This is a limiting reactant problem.
Step 1. Write the balanced equation.
#"C"_3"H"_8 + "5O"_2 → "3CO"_2 + "4H"_2"O"#
2. Identify the limiting reactant
One way to identify the limiting reactant is to calculate the number of molecules of product each reactant will give.
From #"C"_3"H"_8#:
#3 color(red)(cancel(color(black)("molecules C"_3"H"_8))) × ("3 molecules CO"_2)/(1 color(red)(cancel(color(black)("molecule C"_3"H"_8)))) → "9 molecules CO"_2#
From #"O"_2#:
#10 color(red)(cancel(color(black)("molecules O"_2))) × ("3 molecules CO"_2)/(5 color(red)(cancel(color(black)("molecules O"_2)))) → "6 molecules CO"_2#
#"O"_2# is the limiting reactant because it gives fewer molecules of #"CO"_2#.

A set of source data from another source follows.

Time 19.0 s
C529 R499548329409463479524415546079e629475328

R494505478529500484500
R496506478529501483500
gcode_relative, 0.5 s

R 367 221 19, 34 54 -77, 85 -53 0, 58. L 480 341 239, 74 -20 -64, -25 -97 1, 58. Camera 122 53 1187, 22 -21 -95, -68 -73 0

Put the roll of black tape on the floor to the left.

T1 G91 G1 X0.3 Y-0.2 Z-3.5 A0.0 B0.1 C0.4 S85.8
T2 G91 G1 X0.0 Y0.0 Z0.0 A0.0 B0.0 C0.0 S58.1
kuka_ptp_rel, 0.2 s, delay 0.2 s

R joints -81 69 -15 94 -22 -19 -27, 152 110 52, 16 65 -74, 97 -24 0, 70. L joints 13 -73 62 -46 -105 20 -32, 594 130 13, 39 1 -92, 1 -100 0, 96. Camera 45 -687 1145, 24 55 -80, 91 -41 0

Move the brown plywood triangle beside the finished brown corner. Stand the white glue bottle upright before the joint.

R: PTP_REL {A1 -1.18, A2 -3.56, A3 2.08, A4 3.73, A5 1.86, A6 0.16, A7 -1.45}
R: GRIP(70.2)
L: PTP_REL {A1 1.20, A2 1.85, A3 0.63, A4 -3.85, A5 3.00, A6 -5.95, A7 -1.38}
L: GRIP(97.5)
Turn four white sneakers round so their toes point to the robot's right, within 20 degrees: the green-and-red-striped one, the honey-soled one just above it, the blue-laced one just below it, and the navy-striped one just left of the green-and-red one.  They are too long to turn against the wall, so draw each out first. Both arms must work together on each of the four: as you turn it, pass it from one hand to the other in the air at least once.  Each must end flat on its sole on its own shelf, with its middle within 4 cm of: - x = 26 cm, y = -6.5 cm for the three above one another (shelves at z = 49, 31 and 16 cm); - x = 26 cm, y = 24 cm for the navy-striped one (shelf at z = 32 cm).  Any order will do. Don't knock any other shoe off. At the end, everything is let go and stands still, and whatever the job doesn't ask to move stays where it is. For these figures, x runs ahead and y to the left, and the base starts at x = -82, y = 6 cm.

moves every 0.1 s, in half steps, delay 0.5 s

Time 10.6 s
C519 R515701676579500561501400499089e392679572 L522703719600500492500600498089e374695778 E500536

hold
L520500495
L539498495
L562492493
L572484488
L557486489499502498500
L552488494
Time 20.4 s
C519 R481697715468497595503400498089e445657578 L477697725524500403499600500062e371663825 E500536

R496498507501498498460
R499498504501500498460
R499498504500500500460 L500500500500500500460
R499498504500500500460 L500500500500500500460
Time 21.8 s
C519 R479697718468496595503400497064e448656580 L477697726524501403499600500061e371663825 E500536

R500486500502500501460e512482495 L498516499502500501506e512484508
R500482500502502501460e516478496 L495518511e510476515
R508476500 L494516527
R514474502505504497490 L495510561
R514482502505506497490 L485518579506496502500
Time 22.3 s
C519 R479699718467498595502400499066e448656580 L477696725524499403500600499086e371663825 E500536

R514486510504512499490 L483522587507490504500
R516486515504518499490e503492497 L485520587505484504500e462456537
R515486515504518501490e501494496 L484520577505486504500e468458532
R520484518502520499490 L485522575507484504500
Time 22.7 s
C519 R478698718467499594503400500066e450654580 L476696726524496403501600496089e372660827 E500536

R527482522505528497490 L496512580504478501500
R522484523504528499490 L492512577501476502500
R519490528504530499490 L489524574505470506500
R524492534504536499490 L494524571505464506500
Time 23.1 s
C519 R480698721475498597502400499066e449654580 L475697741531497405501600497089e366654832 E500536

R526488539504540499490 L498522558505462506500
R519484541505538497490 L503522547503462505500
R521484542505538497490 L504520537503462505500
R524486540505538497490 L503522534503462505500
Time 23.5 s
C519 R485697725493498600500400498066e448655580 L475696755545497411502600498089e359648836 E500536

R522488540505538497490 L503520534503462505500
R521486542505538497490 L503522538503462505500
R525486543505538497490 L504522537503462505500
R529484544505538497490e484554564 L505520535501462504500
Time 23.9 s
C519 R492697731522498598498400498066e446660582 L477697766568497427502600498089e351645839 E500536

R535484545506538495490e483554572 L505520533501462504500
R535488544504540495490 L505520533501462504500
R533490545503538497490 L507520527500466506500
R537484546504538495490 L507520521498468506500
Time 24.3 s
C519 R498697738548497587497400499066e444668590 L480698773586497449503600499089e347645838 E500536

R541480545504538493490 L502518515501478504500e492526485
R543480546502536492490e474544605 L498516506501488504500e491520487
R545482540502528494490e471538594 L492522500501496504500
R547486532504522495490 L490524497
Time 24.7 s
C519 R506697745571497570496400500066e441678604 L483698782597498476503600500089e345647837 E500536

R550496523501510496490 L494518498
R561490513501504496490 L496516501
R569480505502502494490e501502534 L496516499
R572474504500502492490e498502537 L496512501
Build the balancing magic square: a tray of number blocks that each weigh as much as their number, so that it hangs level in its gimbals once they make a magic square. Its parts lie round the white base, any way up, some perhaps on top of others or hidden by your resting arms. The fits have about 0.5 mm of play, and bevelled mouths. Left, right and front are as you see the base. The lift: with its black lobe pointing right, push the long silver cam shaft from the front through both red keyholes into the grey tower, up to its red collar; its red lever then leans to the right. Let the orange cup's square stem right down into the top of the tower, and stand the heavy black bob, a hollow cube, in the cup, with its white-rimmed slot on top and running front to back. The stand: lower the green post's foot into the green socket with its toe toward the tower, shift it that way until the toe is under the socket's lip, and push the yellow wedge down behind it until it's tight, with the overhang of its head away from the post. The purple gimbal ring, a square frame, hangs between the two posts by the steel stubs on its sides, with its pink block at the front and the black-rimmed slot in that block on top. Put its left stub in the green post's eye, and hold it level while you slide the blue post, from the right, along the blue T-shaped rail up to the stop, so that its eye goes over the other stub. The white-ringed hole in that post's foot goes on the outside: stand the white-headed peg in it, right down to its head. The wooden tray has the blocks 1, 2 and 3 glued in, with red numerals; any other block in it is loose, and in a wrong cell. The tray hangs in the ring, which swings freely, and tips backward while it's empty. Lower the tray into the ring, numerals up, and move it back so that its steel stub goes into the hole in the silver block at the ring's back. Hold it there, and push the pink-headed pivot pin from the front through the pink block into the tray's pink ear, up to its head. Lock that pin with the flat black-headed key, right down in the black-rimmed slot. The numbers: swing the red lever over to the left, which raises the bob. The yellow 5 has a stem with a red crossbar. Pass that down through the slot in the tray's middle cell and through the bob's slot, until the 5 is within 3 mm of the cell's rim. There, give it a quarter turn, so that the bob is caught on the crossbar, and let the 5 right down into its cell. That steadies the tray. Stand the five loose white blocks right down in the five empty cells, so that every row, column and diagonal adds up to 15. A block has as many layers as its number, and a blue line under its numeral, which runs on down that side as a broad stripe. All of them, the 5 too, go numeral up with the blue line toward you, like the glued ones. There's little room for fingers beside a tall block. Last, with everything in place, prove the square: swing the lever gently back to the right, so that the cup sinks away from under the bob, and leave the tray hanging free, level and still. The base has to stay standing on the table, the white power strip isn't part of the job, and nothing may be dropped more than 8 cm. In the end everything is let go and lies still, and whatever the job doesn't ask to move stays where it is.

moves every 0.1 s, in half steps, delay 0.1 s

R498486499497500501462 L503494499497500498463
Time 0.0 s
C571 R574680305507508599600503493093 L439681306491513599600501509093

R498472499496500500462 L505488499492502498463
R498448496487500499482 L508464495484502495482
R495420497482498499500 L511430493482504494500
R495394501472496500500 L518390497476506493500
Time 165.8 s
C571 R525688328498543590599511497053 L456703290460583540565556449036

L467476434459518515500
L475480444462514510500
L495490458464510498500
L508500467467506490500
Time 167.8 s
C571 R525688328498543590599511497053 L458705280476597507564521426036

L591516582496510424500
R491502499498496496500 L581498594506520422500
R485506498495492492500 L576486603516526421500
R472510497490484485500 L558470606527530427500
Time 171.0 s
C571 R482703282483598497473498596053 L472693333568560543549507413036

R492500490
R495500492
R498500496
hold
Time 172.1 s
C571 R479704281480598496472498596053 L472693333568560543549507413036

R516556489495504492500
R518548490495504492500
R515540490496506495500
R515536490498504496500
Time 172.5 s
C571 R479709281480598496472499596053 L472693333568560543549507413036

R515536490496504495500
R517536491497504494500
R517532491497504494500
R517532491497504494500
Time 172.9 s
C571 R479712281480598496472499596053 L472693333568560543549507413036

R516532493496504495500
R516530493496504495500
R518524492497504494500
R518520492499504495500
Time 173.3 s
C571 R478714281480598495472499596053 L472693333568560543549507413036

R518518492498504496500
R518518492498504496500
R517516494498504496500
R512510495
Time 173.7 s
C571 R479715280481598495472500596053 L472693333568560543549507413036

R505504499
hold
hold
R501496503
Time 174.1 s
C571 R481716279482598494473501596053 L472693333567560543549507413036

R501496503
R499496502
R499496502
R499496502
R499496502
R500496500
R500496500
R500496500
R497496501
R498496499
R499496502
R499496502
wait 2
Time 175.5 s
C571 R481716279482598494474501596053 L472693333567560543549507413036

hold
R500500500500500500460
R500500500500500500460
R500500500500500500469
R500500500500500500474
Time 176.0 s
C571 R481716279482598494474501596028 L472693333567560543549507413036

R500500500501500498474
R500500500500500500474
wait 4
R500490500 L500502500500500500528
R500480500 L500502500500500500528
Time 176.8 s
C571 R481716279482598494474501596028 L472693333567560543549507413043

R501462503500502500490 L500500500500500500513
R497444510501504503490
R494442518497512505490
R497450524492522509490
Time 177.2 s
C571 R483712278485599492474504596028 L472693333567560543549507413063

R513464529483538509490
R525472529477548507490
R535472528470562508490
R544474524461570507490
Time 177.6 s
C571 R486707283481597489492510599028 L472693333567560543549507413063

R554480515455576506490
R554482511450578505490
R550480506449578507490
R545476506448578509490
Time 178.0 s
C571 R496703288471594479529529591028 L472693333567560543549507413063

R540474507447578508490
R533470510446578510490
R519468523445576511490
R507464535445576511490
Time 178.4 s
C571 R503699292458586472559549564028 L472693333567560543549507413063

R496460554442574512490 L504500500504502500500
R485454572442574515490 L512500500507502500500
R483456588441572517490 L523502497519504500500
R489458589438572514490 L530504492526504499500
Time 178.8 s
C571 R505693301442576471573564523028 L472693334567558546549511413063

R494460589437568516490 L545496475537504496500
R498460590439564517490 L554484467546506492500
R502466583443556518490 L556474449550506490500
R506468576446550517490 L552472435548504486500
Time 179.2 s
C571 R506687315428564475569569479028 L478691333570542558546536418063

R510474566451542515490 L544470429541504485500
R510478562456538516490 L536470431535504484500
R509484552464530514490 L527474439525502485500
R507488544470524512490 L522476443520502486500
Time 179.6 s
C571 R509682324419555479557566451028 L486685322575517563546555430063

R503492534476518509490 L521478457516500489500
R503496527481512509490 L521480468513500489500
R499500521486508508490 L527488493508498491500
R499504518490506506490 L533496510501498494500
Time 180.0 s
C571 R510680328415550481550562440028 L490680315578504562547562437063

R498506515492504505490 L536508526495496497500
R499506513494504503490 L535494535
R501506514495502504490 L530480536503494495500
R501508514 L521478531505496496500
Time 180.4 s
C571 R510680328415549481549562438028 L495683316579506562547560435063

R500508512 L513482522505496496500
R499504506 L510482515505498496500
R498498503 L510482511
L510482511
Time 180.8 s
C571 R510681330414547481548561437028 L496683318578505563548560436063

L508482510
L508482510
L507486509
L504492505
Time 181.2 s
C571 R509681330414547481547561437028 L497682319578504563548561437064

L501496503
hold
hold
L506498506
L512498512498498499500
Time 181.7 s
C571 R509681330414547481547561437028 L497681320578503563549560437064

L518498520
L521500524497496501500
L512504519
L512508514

Step 3. Calculate the molecules of #"H"_2"O"#
#"Molecules of H"_2"O" = 10 color(red)(cancel(color(black)("molecules O"_2))) × ("4 molecules H"_2"O")/(5 color(red)(cancel(color(black)("molecules O"_2)))) = "8 molecules H"_2"O"#
Step 4. Calculate the molecules of #"C"_3"H"_8# used up
#"Molecules of C"_3"H"_8 color(white)(l)"reacted" = 10 color(red)(cancel(color(black)("molecules O"_2))) × ("1 molecule C"_3"H"_8)/(5 color(red)(cancel(color(black)("molecules O"_2)))) = "2 molecules C"_3"H"_8#
Step 5. Calculate the molecules of #"CO"_2# in excess
#"Excess CO"_2 = "3 molecules CO"_2 - "2 molecules CO"_2 = "1 molecule CO"_2#
When the reaction goes to completion, we will have 1 molecule of #"C"_3"H"_8#, 0 molecules of #"O"_2#, 6 molecules of #"CO"_2#, and 8 molecules of #"H"_2"O"#.
Check:
#color(white)(m)"3C"_3"H"_8 + "10O"_2 = "1C"_3"H"_8 + "6CO"_2 + "8H"_2"O"#
#"9C + 24H + 20O = 9C + 24H + 20O"#
It checks! We have the same number of atoms before and after the reaction.